Long and demanding workdays, coupled with very little flexibility regarding when they can take off during the school year, leaves little time for teachers to do even some of the basic things that are critical for their personal health and wellness—like maintaining a daily exercise routine or getting to annual doctor’s checkups and preventive screenings.

But some schools are trying to ease that burden in creative ways, and not just during National Teacher Appreciation Week, which was May 6-10 this year.

The Lovett School, an independent, co-ed K-12 school in Atlanta, tries to get ahead of the cumulative effects of stress to teachers by providing some significant benefits to its employees designed to save them time and enable them to attend to their health and wellness needs. Funding for the benefits comes primarily from the school’s general budget (as opposed to ESSER funding, a grant, or other less permanent income stream), signaling the school’s commitment to them.

Many public and private schools might scoff at the notion of paying for extraneous perks out of their general budget or simply feel they cannot do it financially. Or they might consider those efforts less of a budget priority than student-centered initiatives around improving reading and other academic skills.

Still, some estimates put the toll of teachers’ unmanaged stress—which negatively affects their personal health and teaching performance—at billions of dollars to U.S. schools annually. When looked at that way, the up-front costs of time-saving health and wellness employee benefits may be worth considering, experts say.

“We really try to understand which benefits meet the needs of our employees,” said Chorlana Francis, the school’s head of human resources. “And we know that when teachers are finished with school at the end of the day, they’re trying to manage their time.”

Here’s how Lovett gets employee input on perks, and some of the time-saving benefits for teachers they’ve implemented to date:

Teacher feedback drives decisions around perks

At Lovett, employee feedback drives a lot of decisions around perks, especially those related to health and wellness—beyond the usual medical, dental, and vision insurance benefits that employers offer. “We make decisions based on employee feedback, not on what other schools are doing,” said Francis. “Employees consistently tell us: Don’t change the benefits.”

The school gets that feedback a couple different ways. It administers engagement and wellness surveys. It also hosts on-campus benefits fairs during school hours. This lets employees learn more about current offerings like the time-saving TextCare, a service that connects employees via text message to a care provider within five minutes for minor ailments.

During these fairs, the school sometimes brings in vendors to gauge employees’ interest in adopting new perks. Recently, employees tested out the services of Stretchlab, a one-on-one assisted stretch studio.

The Lovett School in Atlanta provides on-site seated massage services to employees.

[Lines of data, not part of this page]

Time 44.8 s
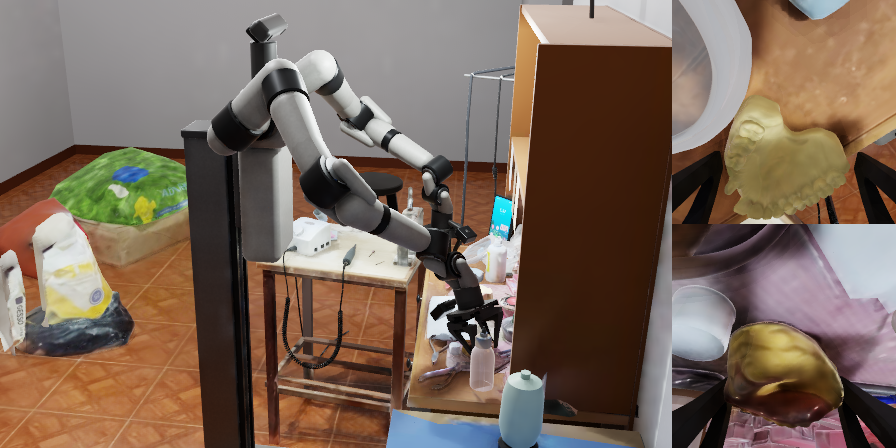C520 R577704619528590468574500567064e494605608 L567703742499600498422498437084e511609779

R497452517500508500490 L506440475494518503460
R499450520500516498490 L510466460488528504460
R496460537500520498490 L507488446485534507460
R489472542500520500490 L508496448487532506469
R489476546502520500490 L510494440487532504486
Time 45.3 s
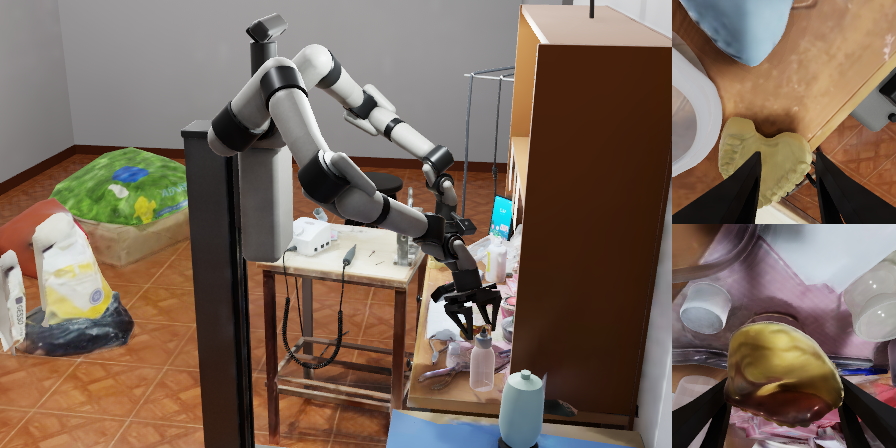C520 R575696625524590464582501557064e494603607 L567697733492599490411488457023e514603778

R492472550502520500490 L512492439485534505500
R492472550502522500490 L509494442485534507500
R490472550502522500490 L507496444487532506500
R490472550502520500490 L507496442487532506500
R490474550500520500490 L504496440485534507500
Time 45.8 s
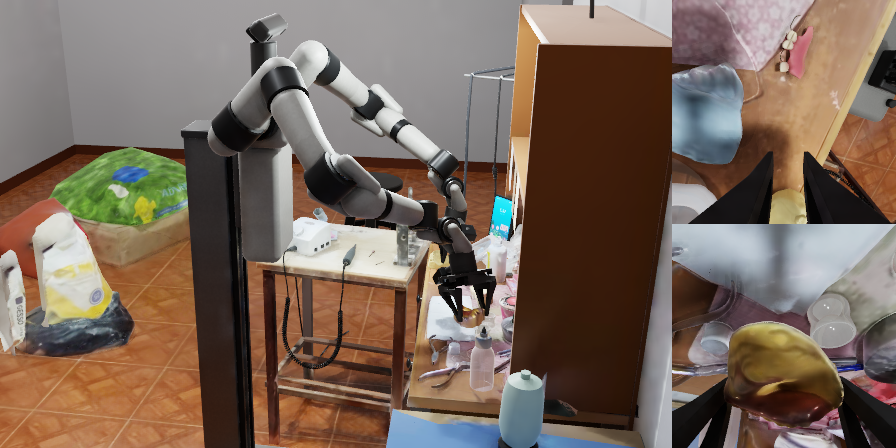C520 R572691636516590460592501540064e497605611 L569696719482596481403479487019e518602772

Expanding free, onsite massages and yoga

The school also offers employees free, onsite massage services. Given the popularity of the 15-minute massages, the school recently increased their frequency from quarterly to monthly. Free, onsite wellness classes (including yoga and pilates) at the end of the school day reduce the need for teachers to figure out when and how to squeeze exercise into their schedules.

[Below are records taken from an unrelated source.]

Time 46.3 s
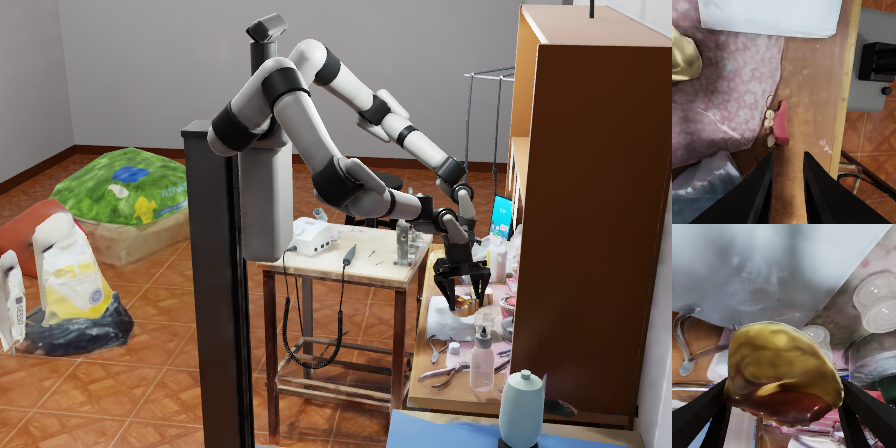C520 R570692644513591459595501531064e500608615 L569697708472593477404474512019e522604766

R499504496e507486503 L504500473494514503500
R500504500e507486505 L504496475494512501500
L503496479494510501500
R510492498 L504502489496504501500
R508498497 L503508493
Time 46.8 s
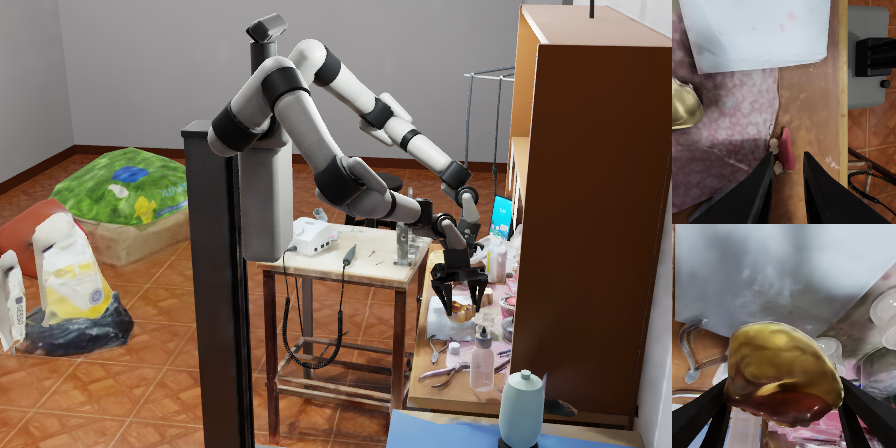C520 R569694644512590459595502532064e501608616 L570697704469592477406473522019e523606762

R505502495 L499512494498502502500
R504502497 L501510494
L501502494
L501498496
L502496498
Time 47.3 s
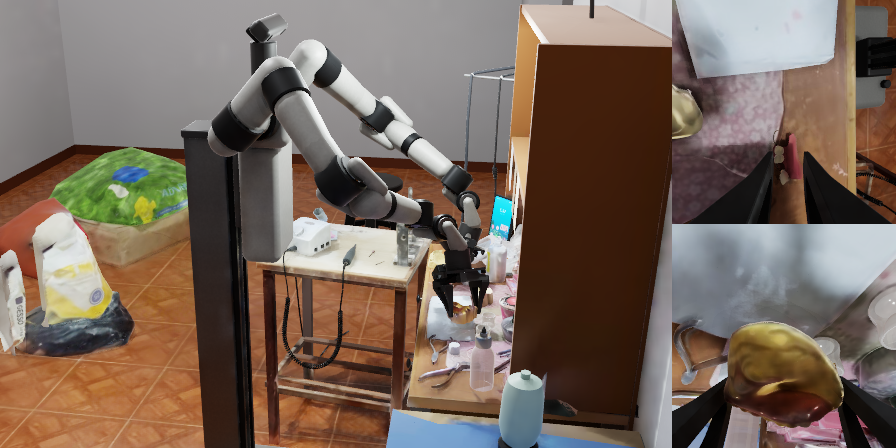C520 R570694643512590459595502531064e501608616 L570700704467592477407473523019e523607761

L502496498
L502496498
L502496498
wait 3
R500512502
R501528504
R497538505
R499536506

Scheduling medical appointments presents a particularly big challenge to teachers, whose work hours tend to mirror those of many health care providers.

At Lovett, twice-a-year onsite dental and mobile mammography clinics (hosted by companies that accept employees’ insurance plans) eliminate the stress of scheduling these important services.

“It’s really useful for people when they don’t have to run to the dentist,” said Heidi Gray, who teaches 9th- and 11th-grade history at Lovett and has worked at the school for 23 years. “Educators have very specific demands related to convenience, because of our schedules. And I think Lovett has been good at identifying things that employees want.”